Reputation: 1792
I have the following csv:
Name1 Name2
JSMITH J Smith
ASMITH A Smith
How can I read it into a dictionary so that the output is
dict = {'JSMITH':'J Smith', 'ASMITH': 'A Smith'}
I have used:
df= pd.read_csv('data.csv')
data_dict = df.to_dict(orient='list')
but it gives me
{'Name1': ['JSMITH','ASMITH'],'Name2': ['J Smith', 'A Smith']}
I am then hoping to use it in a map
function in pandas
such as:
df2['Name'] = df2['Name'].replace(data_dict, regex=True)
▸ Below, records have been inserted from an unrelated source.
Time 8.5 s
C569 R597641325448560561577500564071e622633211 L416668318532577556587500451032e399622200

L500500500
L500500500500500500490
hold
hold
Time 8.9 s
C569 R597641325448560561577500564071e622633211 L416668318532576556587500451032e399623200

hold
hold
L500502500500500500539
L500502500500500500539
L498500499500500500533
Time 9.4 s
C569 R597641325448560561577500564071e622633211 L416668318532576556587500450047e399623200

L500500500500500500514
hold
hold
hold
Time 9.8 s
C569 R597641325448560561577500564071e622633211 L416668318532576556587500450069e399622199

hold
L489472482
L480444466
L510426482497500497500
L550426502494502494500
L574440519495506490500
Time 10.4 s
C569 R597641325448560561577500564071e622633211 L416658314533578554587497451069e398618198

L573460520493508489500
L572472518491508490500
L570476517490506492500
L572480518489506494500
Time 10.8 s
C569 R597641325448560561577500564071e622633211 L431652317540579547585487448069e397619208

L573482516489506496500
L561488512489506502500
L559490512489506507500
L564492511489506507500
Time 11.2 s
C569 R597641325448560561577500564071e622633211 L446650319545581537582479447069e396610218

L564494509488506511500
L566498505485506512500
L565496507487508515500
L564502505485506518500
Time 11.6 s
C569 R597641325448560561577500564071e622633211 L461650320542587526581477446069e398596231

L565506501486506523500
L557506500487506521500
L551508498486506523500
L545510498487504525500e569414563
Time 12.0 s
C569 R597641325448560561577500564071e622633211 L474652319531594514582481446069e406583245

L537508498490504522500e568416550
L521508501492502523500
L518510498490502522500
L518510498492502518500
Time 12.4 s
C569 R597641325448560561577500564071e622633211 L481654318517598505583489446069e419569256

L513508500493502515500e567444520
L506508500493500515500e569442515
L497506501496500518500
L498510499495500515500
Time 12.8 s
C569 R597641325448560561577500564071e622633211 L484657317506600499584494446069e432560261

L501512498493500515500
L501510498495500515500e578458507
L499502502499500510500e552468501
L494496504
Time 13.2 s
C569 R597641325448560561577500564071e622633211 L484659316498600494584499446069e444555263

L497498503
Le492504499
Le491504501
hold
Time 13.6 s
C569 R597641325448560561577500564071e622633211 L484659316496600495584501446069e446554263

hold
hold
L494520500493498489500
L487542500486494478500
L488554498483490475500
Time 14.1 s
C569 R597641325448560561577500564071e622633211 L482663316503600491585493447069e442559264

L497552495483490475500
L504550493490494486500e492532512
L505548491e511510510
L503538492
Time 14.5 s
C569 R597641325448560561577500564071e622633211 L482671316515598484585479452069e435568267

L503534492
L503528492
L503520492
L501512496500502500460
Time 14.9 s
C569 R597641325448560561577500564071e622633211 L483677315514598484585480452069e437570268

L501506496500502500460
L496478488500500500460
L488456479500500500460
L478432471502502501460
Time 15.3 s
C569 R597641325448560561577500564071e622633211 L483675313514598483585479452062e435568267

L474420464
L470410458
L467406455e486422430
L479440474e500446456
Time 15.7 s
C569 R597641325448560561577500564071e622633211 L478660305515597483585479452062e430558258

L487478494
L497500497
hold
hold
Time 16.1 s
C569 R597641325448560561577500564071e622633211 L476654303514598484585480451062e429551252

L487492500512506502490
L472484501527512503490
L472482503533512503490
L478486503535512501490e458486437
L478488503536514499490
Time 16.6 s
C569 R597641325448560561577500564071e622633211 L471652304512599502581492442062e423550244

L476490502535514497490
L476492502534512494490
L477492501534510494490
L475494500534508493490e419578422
Any help would be much appreciated!
Upvotes: 4
Views: 1028
Reputation: 29742
Trick if you always have only two columns:
dict(df.itertuples(False,None))
Or make it a pandas.Series
and use to_dict
:
df.set_index("Name1")["Name2"].to_dict()
Output:
{'ASMITH': 'A Smith', 'JSMITH': 'J Smith'}
Note that if you need a mapper to a pd.Series.replace
, Series
works just as fine as a dict
.
s = df.set_index("Name1")["Name2"]
df["Name1"].replace(s, regex=True)
0 J Smith
1 A Smith
Name: Name1, dtype: object
Which also means that you can remove to_dict
and cut some overhead:
large_df = df.sample(n=100000, replace=True)
%timeit large_df.set_index("Name1")["Name2"]
# 4.76 ms ± 1.09 ms per loop (mean ± std. dev. of 7 runs, 100 loops each)
%timeit large_df.set_index("Name1")["Name2"].to_dict()
# 20.2 ms ± 976 µs per loop (mean ± std. dev. of 7 runs, 10 loops each)
Upvotes: 3